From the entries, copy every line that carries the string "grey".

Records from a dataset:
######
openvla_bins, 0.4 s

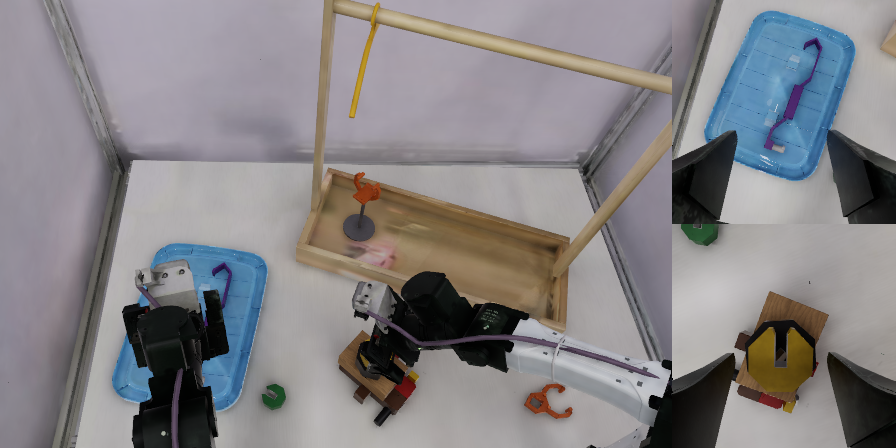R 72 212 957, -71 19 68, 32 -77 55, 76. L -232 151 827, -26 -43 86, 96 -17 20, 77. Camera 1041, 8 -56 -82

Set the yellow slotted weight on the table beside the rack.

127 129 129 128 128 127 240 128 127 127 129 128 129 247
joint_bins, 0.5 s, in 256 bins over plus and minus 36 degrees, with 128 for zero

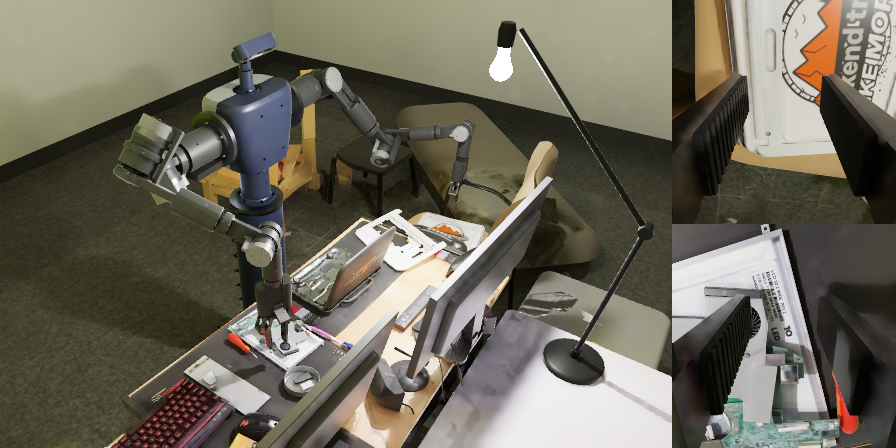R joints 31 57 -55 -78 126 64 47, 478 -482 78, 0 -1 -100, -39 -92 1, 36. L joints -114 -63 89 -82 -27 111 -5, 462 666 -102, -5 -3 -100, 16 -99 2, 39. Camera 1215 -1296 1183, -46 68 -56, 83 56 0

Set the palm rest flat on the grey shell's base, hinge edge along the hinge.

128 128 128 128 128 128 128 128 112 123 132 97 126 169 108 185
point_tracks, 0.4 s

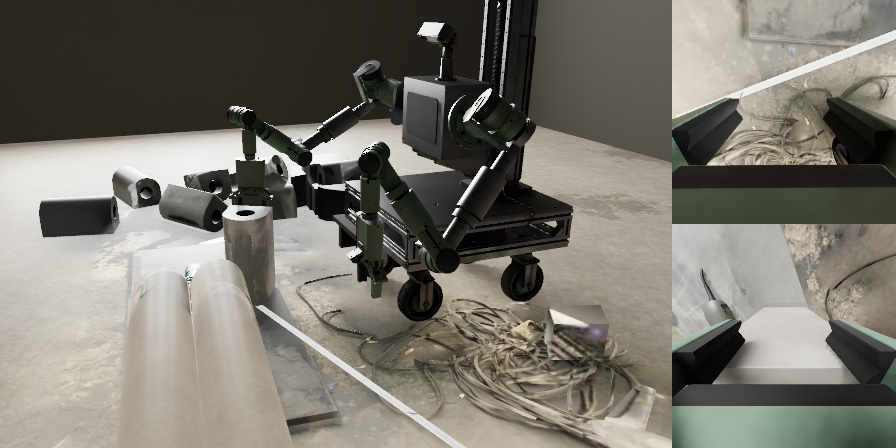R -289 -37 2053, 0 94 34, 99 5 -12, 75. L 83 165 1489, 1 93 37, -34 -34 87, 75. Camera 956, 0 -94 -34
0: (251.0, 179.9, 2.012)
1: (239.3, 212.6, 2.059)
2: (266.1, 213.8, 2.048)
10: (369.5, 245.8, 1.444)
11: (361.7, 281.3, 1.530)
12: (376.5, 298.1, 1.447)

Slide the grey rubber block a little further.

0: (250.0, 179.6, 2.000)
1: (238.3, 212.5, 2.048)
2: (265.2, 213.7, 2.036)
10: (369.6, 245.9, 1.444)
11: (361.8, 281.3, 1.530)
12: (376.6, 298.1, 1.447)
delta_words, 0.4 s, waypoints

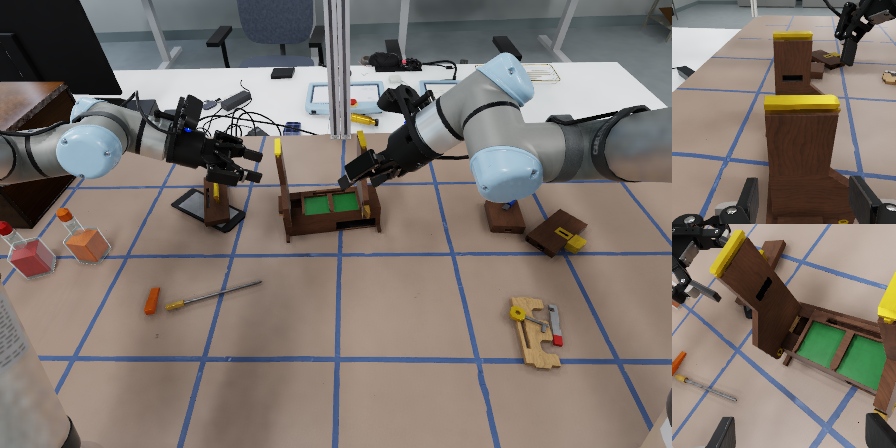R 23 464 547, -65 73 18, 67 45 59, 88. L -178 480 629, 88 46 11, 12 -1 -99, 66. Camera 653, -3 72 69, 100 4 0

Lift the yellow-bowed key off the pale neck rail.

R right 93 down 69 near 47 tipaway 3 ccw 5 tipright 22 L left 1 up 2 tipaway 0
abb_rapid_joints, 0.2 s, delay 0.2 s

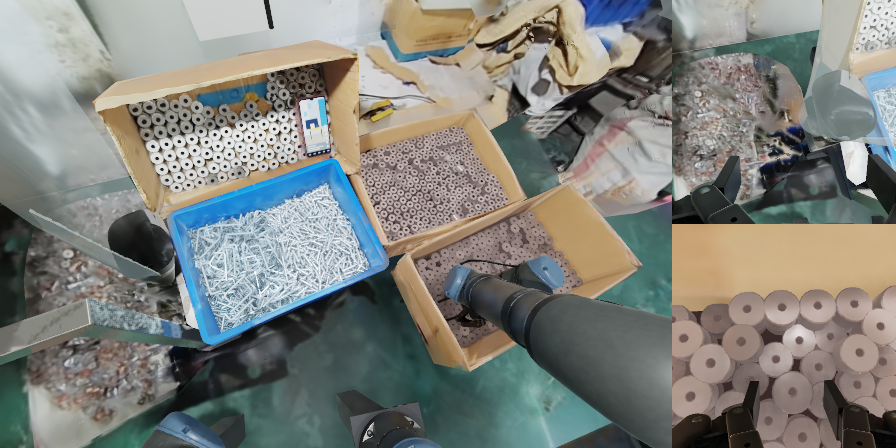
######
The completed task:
Set the palm rest flat on the grey shell's base, hinge edge along the hinge.
Slide the grey rubber block a little further.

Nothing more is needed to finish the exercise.